He married Yocheved Rivka, daughter of Reb Yidl (Yehuda) Kaminer. In order not to have the same name as his father-in-law, his own name was changed to Yehuda Arye Leib. he is said to have been attached to the name Yehuda, and was upset at not being able to use it as his name any longer.

When his grandfather, the Chidushei hoRim, died in 1866, many of the chasidim sought to bestow the mantle of leadership on eighteen-year-old Yehuda Arye Leib. He refused that posiiton, and leadership of the chasidim went to Rabbi Chanoch Heynekh of Aleksander. After the death of the latter in 1870 the chasidim succeeded in gaining Yehuda Arye Leib's assent to become their leader as rebbe.

During the Russo-Japanese War many of his young followers were drafted into the Russian Army and sent to the battlefields in Manchuria. Alter was very worried over these devotees and would constantly write to them. It began to be detrimental to his health. On 11 January 1905 (5 Shevat 5665) he died at the age of 57.

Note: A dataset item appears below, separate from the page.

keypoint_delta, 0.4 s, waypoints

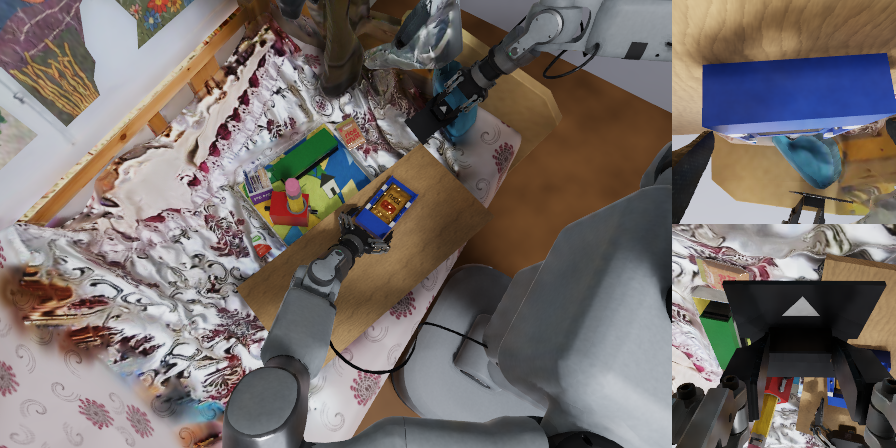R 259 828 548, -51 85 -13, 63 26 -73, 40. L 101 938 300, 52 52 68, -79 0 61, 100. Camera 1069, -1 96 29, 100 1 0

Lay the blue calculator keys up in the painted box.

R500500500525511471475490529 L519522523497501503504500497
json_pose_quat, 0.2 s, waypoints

"When news of the Admor's petiroh spread, so many people rushed to Ger yesterday morning that although the railway dispatched extra trains there was hardly any space in the cars and thousands of people were still left without means to travel... One (tram)car with seating for 44 people held over 200, not even leaving any standing room, and in another car some people fainted as a result of the overcrowded conditions... When the time for tefillas Minchah arrived, all of the funeral goers, 20,000 in number, stood in a field and davened Minchah together... The brief words spoken by the Rav of Sochatshov made a powerful impression." [1]

He was succeeded as Gerrer Rebbe by his son Rabbi Avraham Mordechai Alter.

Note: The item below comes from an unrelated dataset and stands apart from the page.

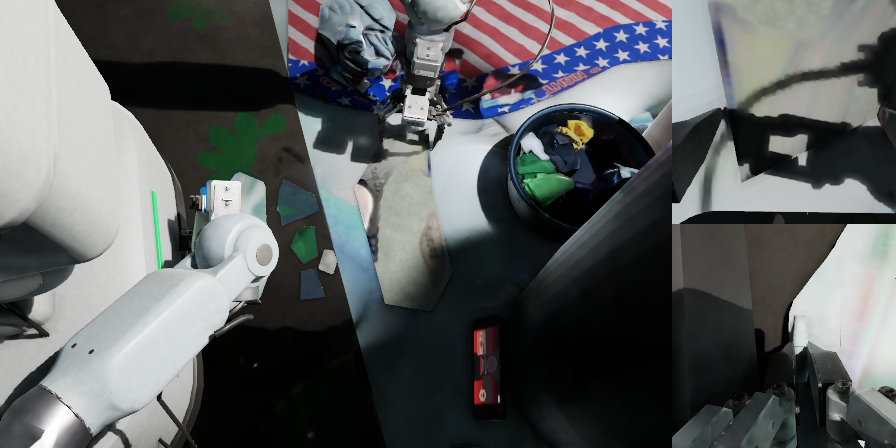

Following the Holocaust, the chasidus of Ger has become a large movement in the State of Israel and other countries.

Rabbi Yehuda Arye Leib was one of the greatest Torah scholars of his generation. His output was prodigious, and his works (all entitled Sfas Emes) deal with the legalistic Talmud, the ethics of Midrash, and mysticism of the Zohar. His Torah homilies as delivered to his chasidim, and arranged according to the weekly parsha and the Festivals, were the first to be published posthumously under the name Sfas Emes. The title was taken from the closing words of the final piece he wrote (Sfas Emes, Vaychi 5665). His novellae on many masechtos of the Talmud, and on Yore Deah, have been published under the same name.

Rabbi Avrohom of Sochatchov, author of the Avnei Nezer, and a leading Torah scholar, is said to have maintained two bookcases, one for Rishonim (earlier commentators) and another for the Acharonim (later ones). The volumes of the Sfas Emes, written in the late 1800s, were to be found in his bookcase containing the Rishonim. To study some portions of the Talmud without the Sfas Emes is unthinkable to the modern day scholar[2].

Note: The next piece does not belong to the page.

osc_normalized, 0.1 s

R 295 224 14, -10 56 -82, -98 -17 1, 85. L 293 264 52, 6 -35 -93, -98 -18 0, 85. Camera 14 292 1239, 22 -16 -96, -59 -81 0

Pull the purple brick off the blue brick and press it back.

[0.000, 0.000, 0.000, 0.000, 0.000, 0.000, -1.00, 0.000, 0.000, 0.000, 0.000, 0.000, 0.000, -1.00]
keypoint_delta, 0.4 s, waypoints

One of the greatest religious problems is that people fear having a relationship with God and consequently distance themselves from Him. Just as angels serve God without fear despite their lower status in comparison to God, so, too, human being should take their model (walk amongst them) and not be afraid of developing a relationship with God and serving Him. This represents a wholeness that we as human beings are capable of only if we think of ourselves as walking amongst angels. (Sefas Emes Parshat B'haalotcha 5636)

  • Arthur Green, The Language of Truth: The Torah Commentary of Sefat Emet (JPS 1998)
  • Articles by Dr. Yoram Jacobson
  • Exile and Redemption in Gur Hasidism (Heb.), Da'at, 2-3 (1978-1979), pp. 175-215.
  • Truth and Faith in Gur Hasidic Thought (Heb.), in: Studies in Jewish Mysticism, Philosophy and Ethical Literature Presented to Isaiah Tishby, Jerusalem 1986, pp. 593-616.
  • The Sanctity of the Mundane in the Hasidic School of Gur - Studies in the Understanding of the Sabbath in the Homilies of Sefat Emet (Heb.), in: Hasidism in Poland, Jerusalem 1994, pp. 241-277.
  • From Youth to Leadership and from Kabbalah to Hasidism - Stages in the Spiritual Development of the Author of Sefat Emet (Heb.), in: Rivkah Shatz-Uffenheimer Memorial Volume, II, Jerusalem 1996, pp. 429-446.
  • Primordial Chaos and Creation in the Thought of Gur Hasidism, or: the Sabbath that Preceded Creation (Polish), in Duchowosc Zydowska w Polsce, Krakow 2000, pp. 151-171.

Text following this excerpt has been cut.